Abstract

Despite the fact that the hydrodynamic lubrication is a self-controlled process, we designed control systems based on proportional integral (PI) controller, adaptive PI controller, and Deep Q network (DQN)-agent to minimize the friction torque in a conical fluid-film bearing. The bearing construction allows the shaft axial displacement and, as the result, the regulation of the bearing average clearance due to the controlled supply pressure. The main challenge is that the friction torque minimization may lead to the loss of load-carrying capacity and the contact in the shaft-bearing tribocouple. The other challenge is that random events may have an influence on the hydrodynamic lubrication parameters, therefore, changing the load-carrying capacity and the friction torque. So, the proposed control systems were designed and tested under the conditions of limited lateral shaft displacements and the action of a random external force.

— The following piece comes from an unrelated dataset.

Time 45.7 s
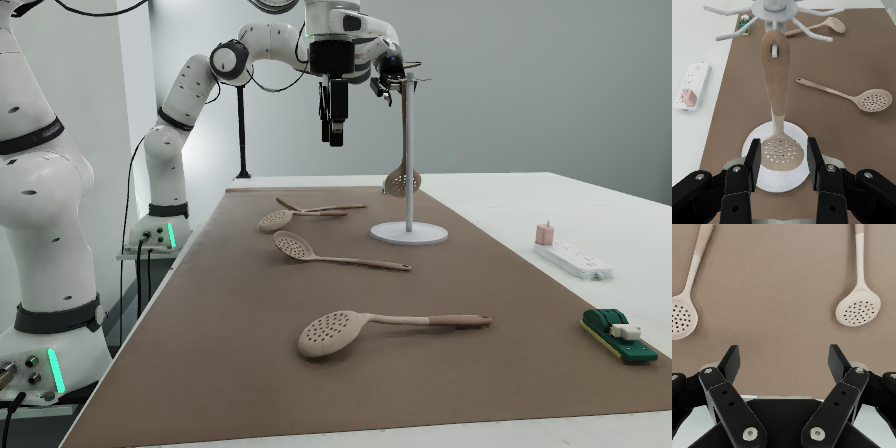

The tests were performed using simulation models of a controlled rotating machine in matlab software. The rotating machine simulation model includes modules of the rigid shaft, the coupling with linear axial reaction, and the conical bearing. The bearing module is based on the numerical solution of the generalized Reynolds equation and its nonlinear approximation with fully connected neural networks. The obtained results demonstrated that the application of an adaptive PI controller or a DQN agent allows decreasing friction torque in a bearing under the conditions of a random external force. The goal of a DQN agent is self-learning in contrast to an adaptive PI controller that needs to be tuned.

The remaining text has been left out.